The impact of nevirapine- versus protease inhibitor-based regimens on virological markers of HIV-1 persistence during seemingly suppressive ART

Maja Kiselinova; Maria Anna; Eva Malatinkova; Karen Vervish; Apostolos Beloukas; Peter Messiaen; Pawel Bonczkowski; Wim Trypsteen; Steven Callens; Chris Verhofstede; Ward De Spiegelaere; Linos Vandekerckhove

doi:10.7448/IAS.17.4.19823

The impact of nevirapine- versus protease inhibitor-based regimens on virological markers of HIV-1 persistence during seemingly suppressive ART

J Int AIDS Soc. 2014 Nov 2;17(4 Suppl 3):19823. doi: 10.7448/IAS.17.4.19823. eCollection 2014.

Affiliations

¹ Internal Medicine and Infectious Diseases, Ghent University Hospital, Ghent, Belgium.
² Clinical Infection, Microbiology and Immunology, University of Liverpool, Liverpool, UK.
³ Infectious Diseases and Immunity, Jessa Hospital, Hasselt, Belgium.
⁴ AIDS Reference Laboratory, Ghent University Hospital, Ghent, Belgium.

Abstract

Introduction: The source and significance of residual plasma HIV-1 RNA detection during suppressive ART remain controversial. It has been proposed that nevirapine (NVP)-based regimens achieve a greater HIV-1 RNA suppression than regimens containing a protease inhibitor (PI). The aim of this study was to compare the effect of receiving NVP- vs PI-based ART on the virological markers of HIV persistence in peripheral blood.

Material and methods: The study population comprised 161 HIV-1 infected patients receiving either NVP-based (n=81) or PI-based (n=80) ART and showing a HIV-1 RNA load stably suppressed <40 copies/mL for median of 5.2 years (IQR 2.2-8.0). Residual viraemia was detected by real-time PCR with 50% and 95% detection thresholds of 1 and 3 HIV-1 RNA copies/mL, respectively. Cell-associated (CA) unspliced HIV-1 RNA, total HIV-1 DNA and 2 LTR circles were quantified in peripheral blood mononuclear cells (PBMCs) using droplet digital PCR. Groups were compared by standard non-parametric tests; factors associated with HIV-1 detection were analyzed by univariate regression analysis and generalized linear models (SPSS® V22 and Rstudio).

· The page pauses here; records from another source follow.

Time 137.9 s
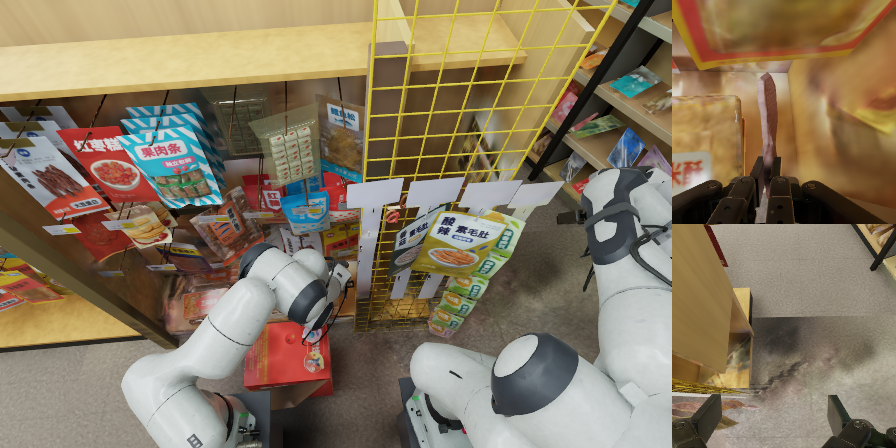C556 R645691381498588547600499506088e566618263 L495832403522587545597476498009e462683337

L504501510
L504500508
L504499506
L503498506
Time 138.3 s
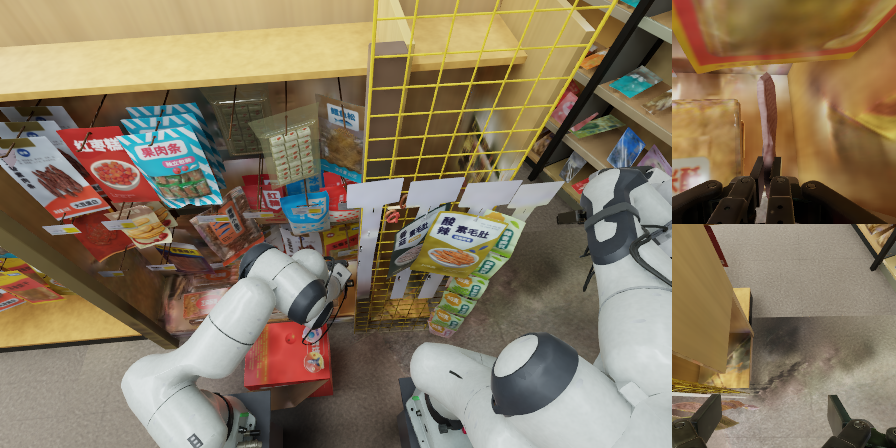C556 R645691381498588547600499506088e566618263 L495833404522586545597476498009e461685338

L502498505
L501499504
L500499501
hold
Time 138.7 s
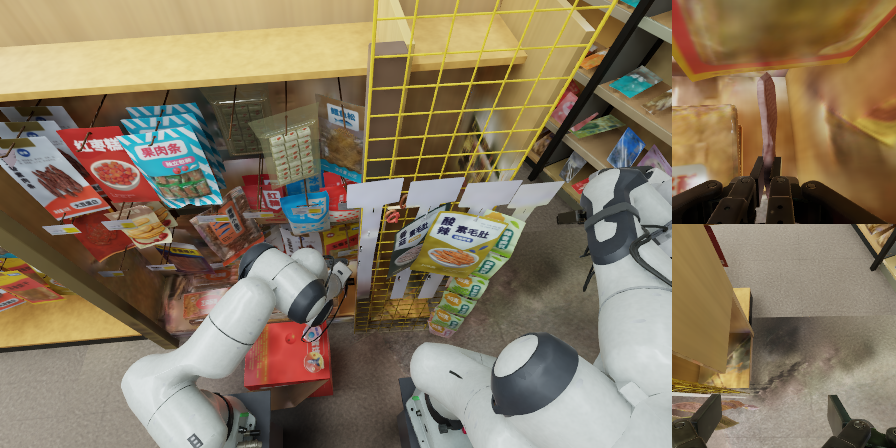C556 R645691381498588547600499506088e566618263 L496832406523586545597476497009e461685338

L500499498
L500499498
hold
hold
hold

Results: Plasma HIV-1 RNA was detected in 37/81 (45.7%) and 47/80 (58.8%) subjects on NVP- and PI-based ART, with median (IQR) levels of 5 (3-6) and 5 (3-8) copies/mL, respectively. HIV-1 RNA detection was associated with shorter duration of suppressive ART regardless of treatment arm (p=0.007), and lower CD4 nadir (p=0.015). HIV-1 DNA levels were median 282 (120-484) and 213 (87-494) copies/106 PBMCs in the two groups respectively, and were lowest (<100 copies/106 PBMCs) in subjects with lower plasma HIV-1 RNA (p=0.049), CA unspliced HIV-1 RNA (p=0.0001), 2 LTR circles (p=0.005) and pre-ART HIV-1 RNA load (p=0.0001).

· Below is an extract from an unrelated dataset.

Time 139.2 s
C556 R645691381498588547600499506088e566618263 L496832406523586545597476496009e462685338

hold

Conclusions: In this comprehensive characterization of patients on long-term suppressive ART, we did not observe evidence for a greater suppressive activity of NVP-based over PI-based therapy on plasma and intracellular markers of virus persistence. Overall excellent correlation was observed between the markers, allowing the identification of a subset of treated patients with low HIV-1 expression as an important cohort for future HIV cure studies.